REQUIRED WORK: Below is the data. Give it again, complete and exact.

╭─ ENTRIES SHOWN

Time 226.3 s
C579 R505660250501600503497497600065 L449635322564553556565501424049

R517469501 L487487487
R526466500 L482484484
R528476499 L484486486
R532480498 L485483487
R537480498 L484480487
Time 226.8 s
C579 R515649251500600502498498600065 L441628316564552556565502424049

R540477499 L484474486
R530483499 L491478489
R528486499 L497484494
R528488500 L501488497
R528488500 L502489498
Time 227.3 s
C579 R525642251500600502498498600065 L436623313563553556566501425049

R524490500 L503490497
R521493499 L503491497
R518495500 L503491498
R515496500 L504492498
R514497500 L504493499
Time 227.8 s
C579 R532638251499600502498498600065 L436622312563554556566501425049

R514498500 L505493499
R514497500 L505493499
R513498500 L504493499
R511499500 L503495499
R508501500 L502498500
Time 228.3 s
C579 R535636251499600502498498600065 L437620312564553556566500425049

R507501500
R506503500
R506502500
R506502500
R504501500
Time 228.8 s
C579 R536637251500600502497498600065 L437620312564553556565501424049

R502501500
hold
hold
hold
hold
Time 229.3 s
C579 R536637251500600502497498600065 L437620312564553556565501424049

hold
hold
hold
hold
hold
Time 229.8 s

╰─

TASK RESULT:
Time 226.3 s
C579 R505660250501600503497497600065 L449635322564553556565501424049

R517469501 L487487487
R526466500 L482484484
R528476499 L484486486
R532480498 L485483487
R537480498 L484480487
Time 226.8 s
C579 R515649251500600502498498600065 L441628316564552556565502424049

R540477499 L484474486
R530483499 L491478489
R528486499 L497484494
R528488500 L501488497
R528488500 L502489498
Time 227.3 s
C579 R525642251500600502498498600065 L436623313563553556566501425049

R524490500 L503490497
R521493499 L503491497
R518495500 L503491498
R515496500 L504492498
R514497500 L504493499
Time 227.8 s
C579 R532638251499600502498498600065 L436622312563554556566501425049

R514498500 L505493499
R514497500 L505493499
R513498500 L504493499
R511499500 L503495499
R508501500 L502498500
Time 228.3 s
C579 R535636251499600502498498600065 L437620312564553556566500425049

R507501500
R506503500
R506502500
R506502500
R504501500
Time 228.8 s
C579 R536637251500600502497498600065 L437620312564553556565501424049

R502501500
hold
hold
hold
hold
Time 229.3 s
C579 R536637251500600502497498600065 L437620312564553556565501424049

hold
hold
hold
hold
hold
Time 229.8 s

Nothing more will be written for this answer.